Ikoku kidan, Wasōbyōe
- Author: Yukokushi
- Translator: Basil Hall Chamberlain
- Language: Japanese
- Genre: Utopian fiction
- Publication date: 1774
- Publication place: Japan
- Published in English: 1879

= Wasobyoe =

1774 narrative work by Yukokushi

Wasōbyōe, or Strange Tales of Foreign Lands, also known as The Japanese Gulliver, is a 1774 narrative work by the pseudonymous author Yukokushi. It is a utopian fiction that has been compared to Jonathan Swift's Gulliver's Travels. It was presented in English as a paper read to the Asiatic Society of Japan by Basil Hall Chamberlain in 1879.

The name Wasōbyōe (also the name of the story's protagonist) is derived from that of Zhuang Zhou, wasō meaning Japan and byōe being a Japanese form of Zhuang Zhou's family name. The story promotes Taoist concepts over their Confucian equivalents, and Chamberlain suggested that its parable-like structure was intended to replicate the style of the Zhuangzi.

In the tale, the titular Wasōbyōe sets out by boat from his native Nagasaki on a business trip, but is blown off course by a typhoon. He is shipwrecked in the Land of Perennial Youth, where he lives for 200 years, and he subsequently visits a number of other fictitious countries, including the Land of Idlers, the Land of Shams, the Land of Ancient Customes, the Land of Paradox and the Land of Giants.

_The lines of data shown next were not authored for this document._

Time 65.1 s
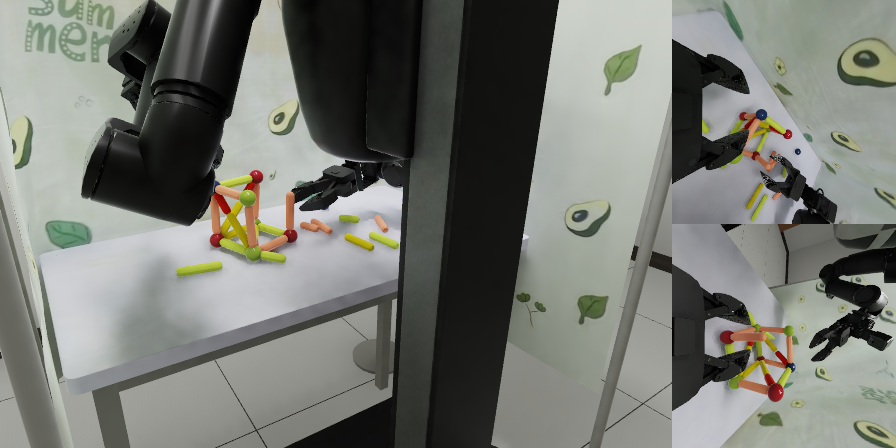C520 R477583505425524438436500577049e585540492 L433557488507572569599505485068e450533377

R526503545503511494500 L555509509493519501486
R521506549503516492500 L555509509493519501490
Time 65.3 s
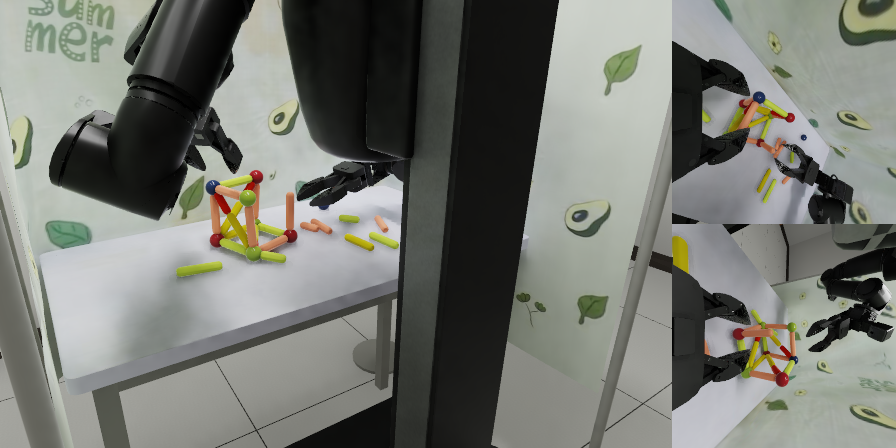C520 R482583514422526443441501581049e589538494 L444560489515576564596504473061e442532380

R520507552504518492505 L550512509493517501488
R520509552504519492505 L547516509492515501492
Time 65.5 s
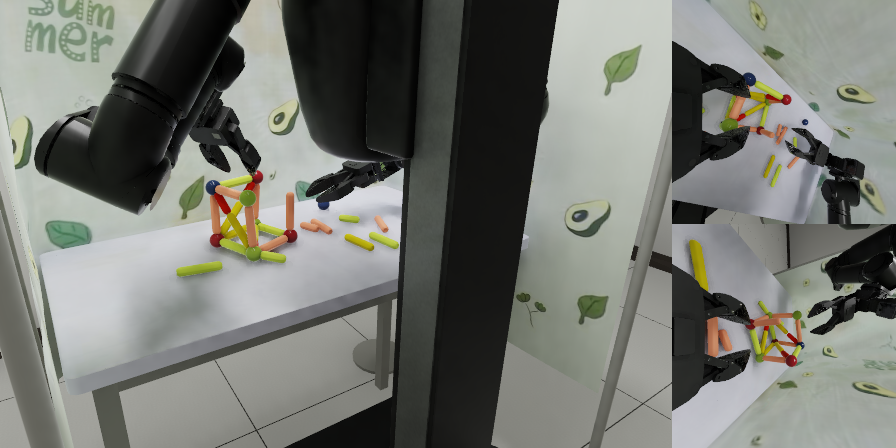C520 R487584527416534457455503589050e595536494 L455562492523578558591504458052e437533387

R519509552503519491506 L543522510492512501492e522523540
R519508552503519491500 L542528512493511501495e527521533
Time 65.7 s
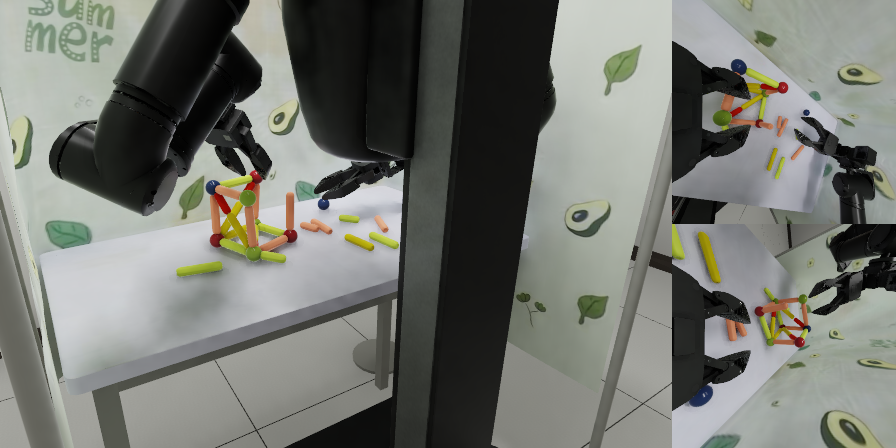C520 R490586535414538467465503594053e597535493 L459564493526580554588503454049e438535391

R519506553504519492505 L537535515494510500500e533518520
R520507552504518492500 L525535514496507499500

Wasōbyōe was popular in its day, and spawned at least two sequels, Wasōbyōe kohen (1779) by Sawai Iro and Wasōbyōe zokuhen (1854) by Kokunen Kocho Sanjin. In 1797 Santō Kyōden wrote a play based on the work, Wasobyoe gojitsu hanashi, and Takizawa Bakin modelled his book Musobyōe kocho monagatori on Yukokushi's tale. An erotic parody, Ikai kikei Oshobobo, appeared in 1776.